In 1981, Conceição was made a commando assistant. She changed her resistance name to Wairaha Gae Imin for safety reasons. In 1984, her husband was killed, and she herself was captured by the Indonesian army and taken to a town. Although under surveillance, she joined the inner-city resistance network, and was re-arrested in 1986 in Ossu. She was imprisoned in Baucau for two years. After her release, her freedom of movement was limited and she was suspected of being a member of the "movement of order disturbances" (GPK). In fact, Conceição remained active in the resistance and disguised this by volunteering for the church, as she delivered religious education in the Viqueque parish. Her family's experiences are well-known in East Timor, and her story featured in the film The Uprise of the mauberes (Tetum: Maubere oan sira hamrik ba; Portuguese: O levante dos mauberes).

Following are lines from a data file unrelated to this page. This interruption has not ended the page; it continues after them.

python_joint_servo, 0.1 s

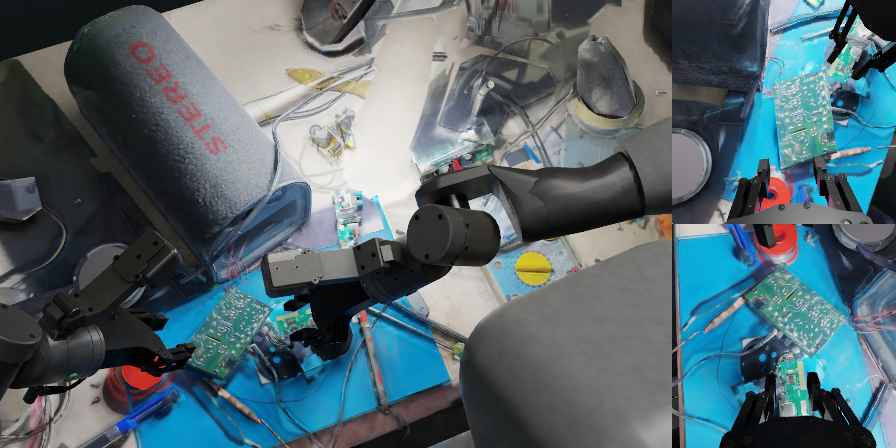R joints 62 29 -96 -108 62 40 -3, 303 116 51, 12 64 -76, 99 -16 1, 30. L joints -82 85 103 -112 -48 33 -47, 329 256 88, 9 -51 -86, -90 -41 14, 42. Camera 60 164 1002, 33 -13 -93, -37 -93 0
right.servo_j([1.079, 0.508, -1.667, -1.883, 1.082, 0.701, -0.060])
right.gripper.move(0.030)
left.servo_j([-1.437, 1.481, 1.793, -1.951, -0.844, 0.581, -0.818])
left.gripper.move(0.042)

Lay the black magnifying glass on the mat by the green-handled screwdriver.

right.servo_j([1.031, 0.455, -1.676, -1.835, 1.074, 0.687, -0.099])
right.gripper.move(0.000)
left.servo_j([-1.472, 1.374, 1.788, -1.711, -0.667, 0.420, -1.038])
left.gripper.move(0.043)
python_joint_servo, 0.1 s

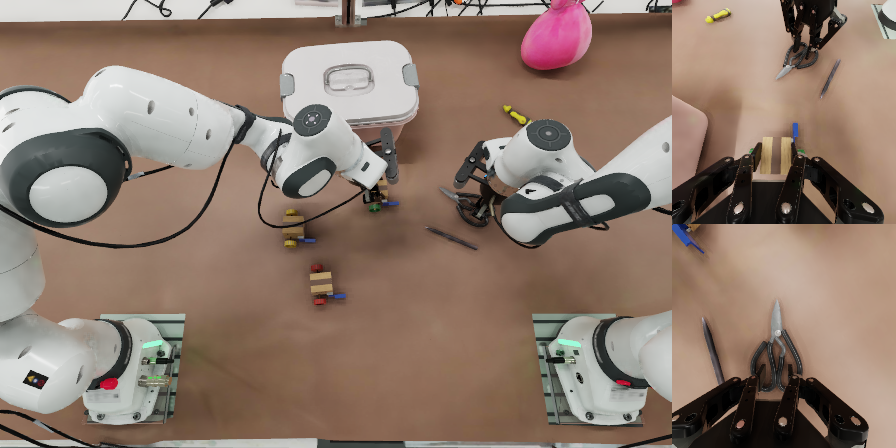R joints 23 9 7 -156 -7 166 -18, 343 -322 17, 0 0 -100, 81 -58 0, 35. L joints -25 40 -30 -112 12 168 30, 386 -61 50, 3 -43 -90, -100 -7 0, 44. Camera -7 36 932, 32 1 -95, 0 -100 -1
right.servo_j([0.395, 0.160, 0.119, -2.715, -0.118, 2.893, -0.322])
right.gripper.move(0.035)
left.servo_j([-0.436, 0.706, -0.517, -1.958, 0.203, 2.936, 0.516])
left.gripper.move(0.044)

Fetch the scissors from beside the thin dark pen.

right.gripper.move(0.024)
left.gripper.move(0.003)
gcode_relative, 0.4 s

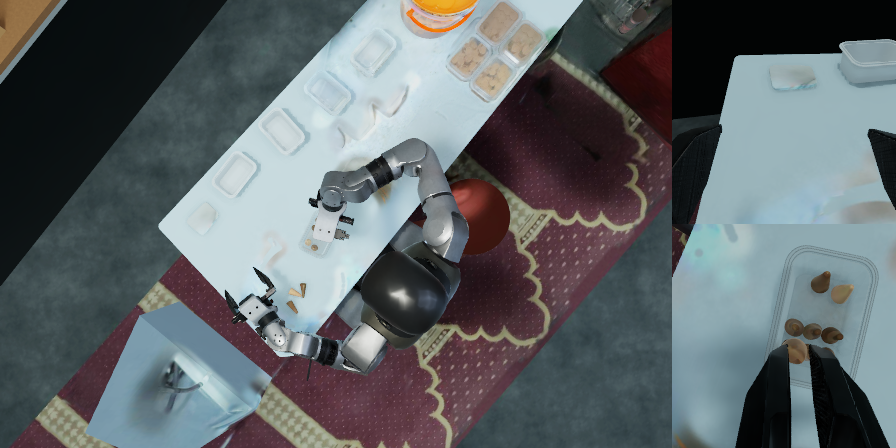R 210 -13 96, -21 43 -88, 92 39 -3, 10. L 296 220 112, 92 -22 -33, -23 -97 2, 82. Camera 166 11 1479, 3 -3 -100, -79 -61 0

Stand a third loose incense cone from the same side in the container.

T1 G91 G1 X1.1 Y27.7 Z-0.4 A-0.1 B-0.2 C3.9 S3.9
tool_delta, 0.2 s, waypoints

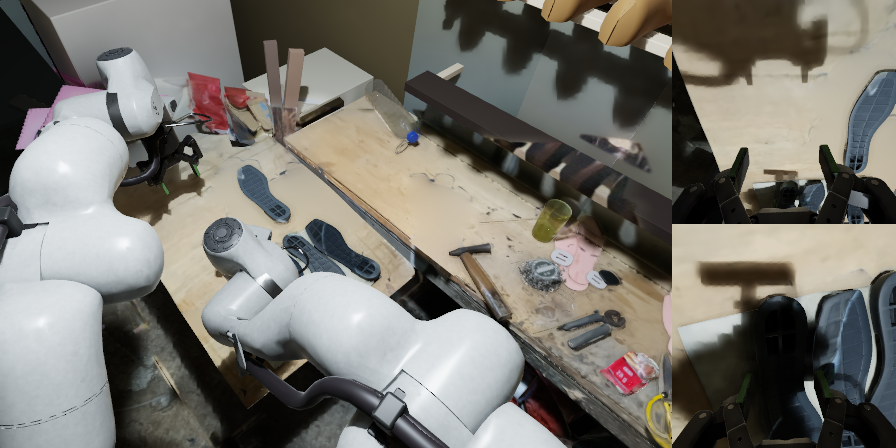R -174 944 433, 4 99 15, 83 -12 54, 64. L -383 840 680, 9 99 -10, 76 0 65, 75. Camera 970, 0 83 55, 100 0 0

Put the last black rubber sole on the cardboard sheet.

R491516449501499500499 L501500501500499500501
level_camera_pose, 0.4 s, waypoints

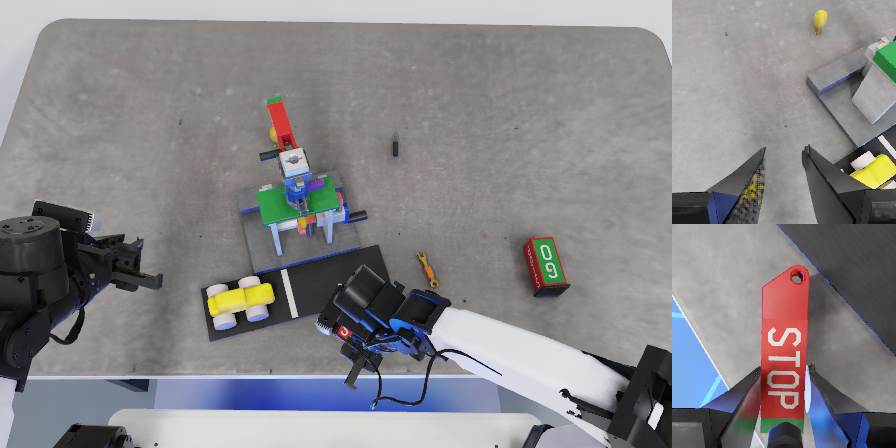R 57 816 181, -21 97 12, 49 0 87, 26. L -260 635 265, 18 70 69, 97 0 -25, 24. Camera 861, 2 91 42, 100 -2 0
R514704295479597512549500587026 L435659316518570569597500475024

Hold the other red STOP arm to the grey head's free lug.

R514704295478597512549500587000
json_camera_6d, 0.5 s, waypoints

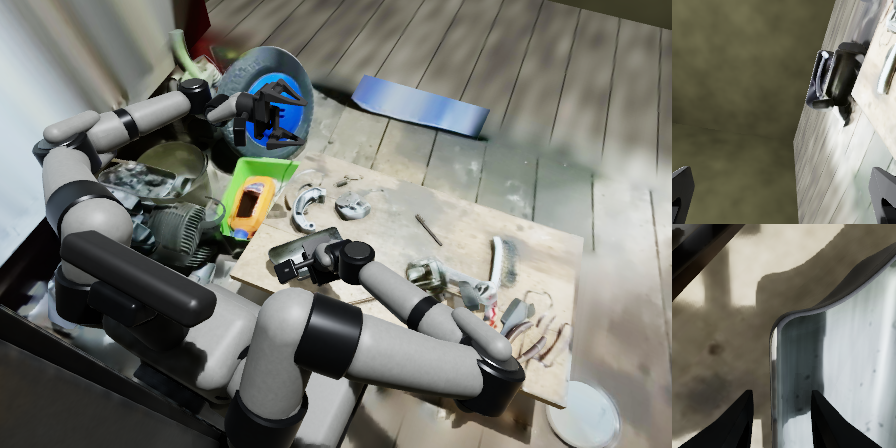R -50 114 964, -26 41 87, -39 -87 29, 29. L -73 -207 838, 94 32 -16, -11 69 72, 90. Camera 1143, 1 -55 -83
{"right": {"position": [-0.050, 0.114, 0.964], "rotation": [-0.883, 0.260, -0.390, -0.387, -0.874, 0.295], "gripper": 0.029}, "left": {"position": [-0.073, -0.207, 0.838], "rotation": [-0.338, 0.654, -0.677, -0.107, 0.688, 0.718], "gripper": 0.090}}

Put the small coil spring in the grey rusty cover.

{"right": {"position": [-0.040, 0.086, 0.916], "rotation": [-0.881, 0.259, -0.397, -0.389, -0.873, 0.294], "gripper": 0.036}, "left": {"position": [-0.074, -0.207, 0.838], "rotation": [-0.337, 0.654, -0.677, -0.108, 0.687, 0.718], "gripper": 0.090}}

Under the United Nations Transitional Administration in East Timor, Conceição was appointed deputy district administrator for Viqueque. She held the office from November 2000 to September 2001. From 2001 to 2006 she was elected representative for the Viqueque district in the Central Committee of FRETILIN.

In the first National Parliament of East Timor, sworn in on 20 May 2002, Conceição was Vice Minister of International Administration. Dismissed from that role on 4 March 2003, on 6 March 2003, she was sworn in as Vice-Minister of State Administration, and held that office until mid 2005. From 10 July 2006 to 8 August 2007, she was Vice Minister of Primary and Secondary Education. At the second National Congress of FRETILIN 2006, she was elected to the judicial commission of FRETILIN, to which she belonged until 2011, including a term as vice-president.

Conceição was elected to the National Parliament at the 2007 East Timorese parliamentary election, and took office on the 30 July 2007. She became a member of the Commission for Health, Education and Culture (Commission F), which was also responsible for veterans and gender equality from 2012. In the parliamentary elections in East Timor in 2017, Conceição ran for FRETILIN on position 5 of the ballot and again returned to the national parliament. She was again a member of the Commission for Health, Education, Culture, Veterans and Gender Equality (Commission F) and substitute delegate of the national group of the National Parliament at the Parliamentary Assembly of the Community of Portuguese Language Countries (CPLP).

In the parliamentary elections in 2018 Conceição was in position 35 on the ballot, and was unsuccessful at the election.

== Awards ==
On November 28, 2006, Conceição received from the government the Nicolau Lobato Order for her extraordinary participation and contribution to the liberation of East Timor.